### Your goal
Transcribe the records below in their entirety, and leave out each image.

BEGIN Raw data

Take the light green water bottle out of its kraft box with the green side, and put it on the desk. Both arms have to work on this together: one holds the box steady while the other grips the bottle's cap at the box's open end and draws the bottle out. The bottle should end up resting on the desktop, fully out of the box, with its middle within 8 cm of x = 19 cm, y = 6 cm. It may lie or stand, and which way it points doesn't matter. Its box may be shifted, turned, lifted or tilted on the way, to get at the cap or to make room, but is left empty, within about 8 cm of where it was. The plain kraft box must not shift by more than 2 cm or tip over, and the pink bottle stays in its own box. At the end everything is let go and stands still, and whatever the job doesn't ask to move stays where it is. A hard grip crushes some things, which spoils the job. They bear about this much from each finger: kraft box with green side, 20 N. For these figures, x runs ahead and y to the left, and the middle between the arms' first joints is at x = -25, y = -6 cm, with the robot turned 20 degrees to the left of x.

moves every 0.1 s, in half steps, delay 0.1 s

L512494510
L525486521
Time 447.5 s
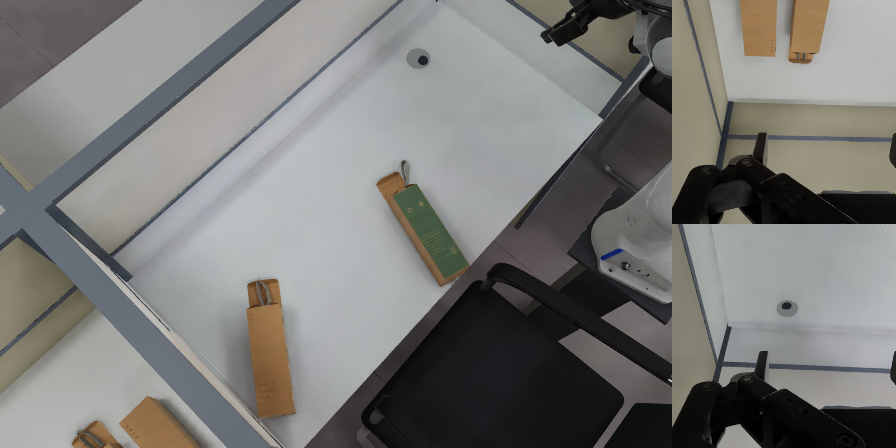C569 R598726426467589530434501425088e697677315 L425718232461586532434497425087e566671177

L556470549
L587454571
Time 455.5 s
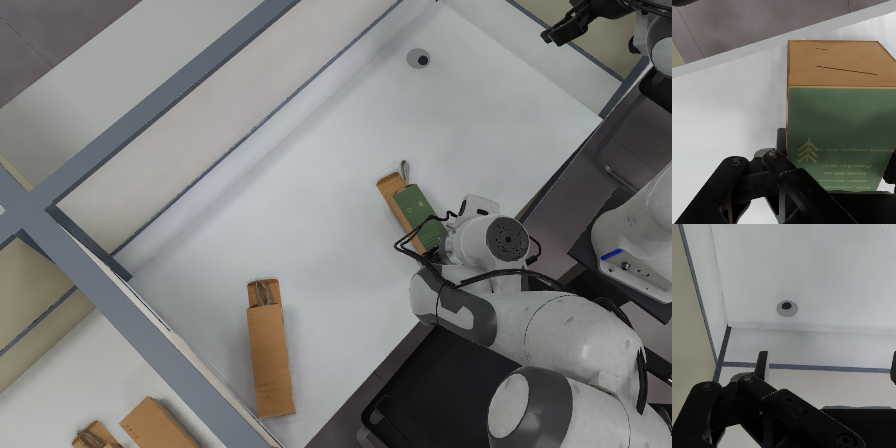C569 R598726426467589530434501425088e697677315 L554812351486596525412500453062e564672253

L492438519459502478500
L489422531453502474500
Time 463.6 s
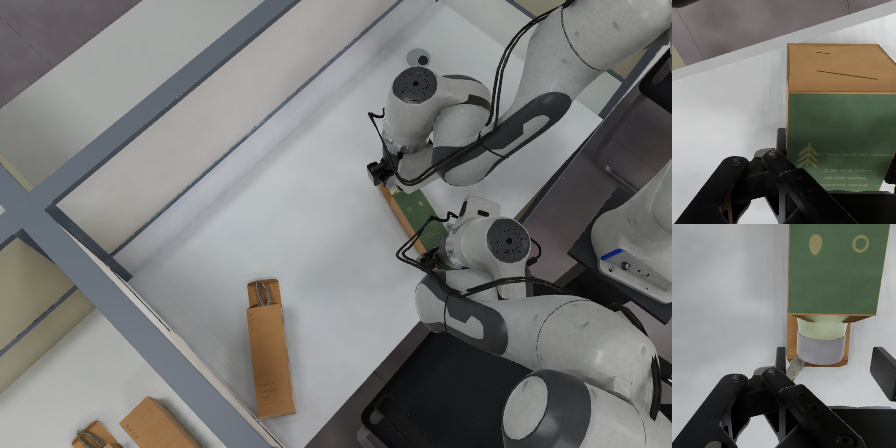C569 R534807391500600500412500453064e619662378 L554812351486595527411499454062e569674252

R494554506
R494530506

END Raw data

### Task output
Take the light green water bottle out of its kraft box with the green side, and put it on the desk. Both arms have to work on this together: one holds the box steady while the other grips the bottle's cap at the box's open end and draws the bottle out. The bottle should end up resting on the desktop, fully out of the box, with its middle within 8 cm of x = 19 cm, y = 6 cm. It may lie or stand, and which way it points doesn't matter. Its box may be shifted, turned, lifted or tilted on the way, to get at the cap or to make room, but is left empty, within about 8 cm of where it was. The plain kraft box must not shift by more than 2 cm or tip over, and the pink bottle stays in its own box. At the end everything is let go and stands still, and whatever the job doesn't ask to move stays where it is. A hard grip crushes some things, which spoils the job. They bear about this much from each finger: kraft box with green side, 20 N. For these figures, x runs ahead and y to the left, and the middle between the arms' first joints is at x = -25, y = -6 cm, with the robot turned 20 degrees to the left of x.

moves every 0.1 s, in half steps, delay 0.1 s

L512494510
L525486521
Time 447.5 s
C569 R598726426467589530434501425088e697677315 L425718232461586532434497425087e566671177

L556470549
L587454571
Time 455.5 s
C569 R598726426467589530434501425088e697677315 L554812351486596525412500453062e564672253

L492438519459502478500
L489422531453502474500
Time 463.6 s
C569 R534807391500600500412500453064e619662378 L554812351486595527411499454062e569674252

R494554506
R494530506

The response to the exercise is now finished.